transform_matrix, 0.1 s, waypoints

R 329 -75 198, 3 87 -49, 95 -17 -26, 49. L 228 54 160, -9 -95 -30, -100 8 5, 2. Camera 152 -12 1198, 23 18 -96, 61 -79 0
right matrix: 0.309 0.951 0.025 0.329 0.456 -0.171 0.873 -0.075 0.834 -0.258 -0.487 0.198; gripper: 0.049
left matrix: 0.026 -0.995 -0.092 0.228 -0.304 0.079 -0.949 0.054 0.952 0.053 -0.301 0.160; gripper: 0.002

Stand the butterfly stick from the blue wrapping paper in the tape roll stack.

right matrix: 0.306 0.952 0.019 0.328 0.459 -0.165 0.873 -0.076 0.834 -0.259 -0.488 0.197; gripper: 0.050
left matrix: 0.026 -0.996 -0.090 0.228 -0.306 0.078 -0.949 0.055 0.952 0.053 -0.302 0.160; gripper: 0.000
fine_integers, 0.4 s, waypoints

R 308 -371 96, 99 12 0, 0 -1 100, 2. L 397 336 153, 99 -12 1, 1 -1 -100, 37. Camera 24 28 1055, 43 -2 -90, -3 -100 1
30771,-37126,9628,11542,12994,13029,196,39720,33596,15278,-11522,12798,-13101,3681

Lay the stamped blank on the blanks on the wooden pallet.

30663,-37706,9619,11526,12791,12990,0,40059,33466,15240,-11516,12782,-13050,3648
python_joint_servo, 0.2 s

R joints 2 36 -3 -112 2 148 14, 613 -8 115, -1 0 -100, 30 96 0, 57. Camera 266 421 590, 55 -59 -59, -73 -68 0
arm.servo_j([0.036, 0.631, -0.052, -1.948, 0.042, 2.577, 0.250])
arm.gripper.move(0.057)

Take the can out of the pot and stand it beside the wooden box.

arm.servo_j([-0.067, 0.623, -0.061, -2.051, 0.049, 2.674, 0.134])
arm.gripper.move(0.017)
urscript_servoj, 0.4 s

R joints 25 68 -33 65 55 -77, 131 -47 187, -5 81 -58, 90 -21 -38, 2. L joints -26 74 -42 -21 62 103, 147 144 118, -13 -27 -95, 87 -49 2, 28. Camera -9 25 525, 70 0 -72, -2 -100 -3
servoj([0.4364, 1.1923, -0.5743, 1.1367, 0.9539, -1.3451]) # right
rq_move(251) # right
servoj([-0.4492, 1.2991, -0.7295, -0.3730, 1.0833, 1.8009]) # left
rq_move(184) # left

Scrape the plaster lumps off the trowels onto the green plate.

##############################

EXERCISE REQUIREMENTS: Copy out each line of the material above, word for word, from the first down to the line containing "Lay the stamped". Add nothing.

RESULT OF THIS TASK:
transform_matrix, 0.1 s, waypoints

R 329 -75 198, 3 87 -49, 95 -17 -26, 49. L 228 54 160, -9 -95 -30, -100 8 5, 2. Camera 152 -12 1198, 23 18 -96, 61 -79 0
right matrix: 0.309 0.951 0.025 0.329 0.456 -0.171 0.873 -0.075 0.834 -0.258 -0.487 0.198; gripper: 0.049
left matrix: 0.026 -0.995 -0.092 0.228 -0.304 0.079 -0.949 0.054 0.952 0.053 -0.301 0.160; gripper: 0.002

Stand the butterfly stick from the blue wrapping paper in the tape roll stack.

right matrix: 0.306 0.952 0.019 0.328 0.459 -0.165 0.873 -0.076 0.834 -0.259 -0.488 0.197; gripper: 0.050
left matrix: 0.026 -0.996 -0.090 0.228 -0.306 0.078 -0.949 0.055 0.952 0.053 -0.302 0.160; gripper: 0.000
fine_integers, 0.4 s, waypoints

R 308 -371 96, 99 12 0, 0 -1 100, 2. L 397 336 153, 99 -12 1, 1 -1 -100, 37. Camera 24 28 1055, 43 -2 -90, -3 -100 1
30771,-37126,9628,11542,12994,13029,196,39720,33596,15278,-11522,12798,-13101,3681

Lay the stamped blank on the blanks on the wooden pallet.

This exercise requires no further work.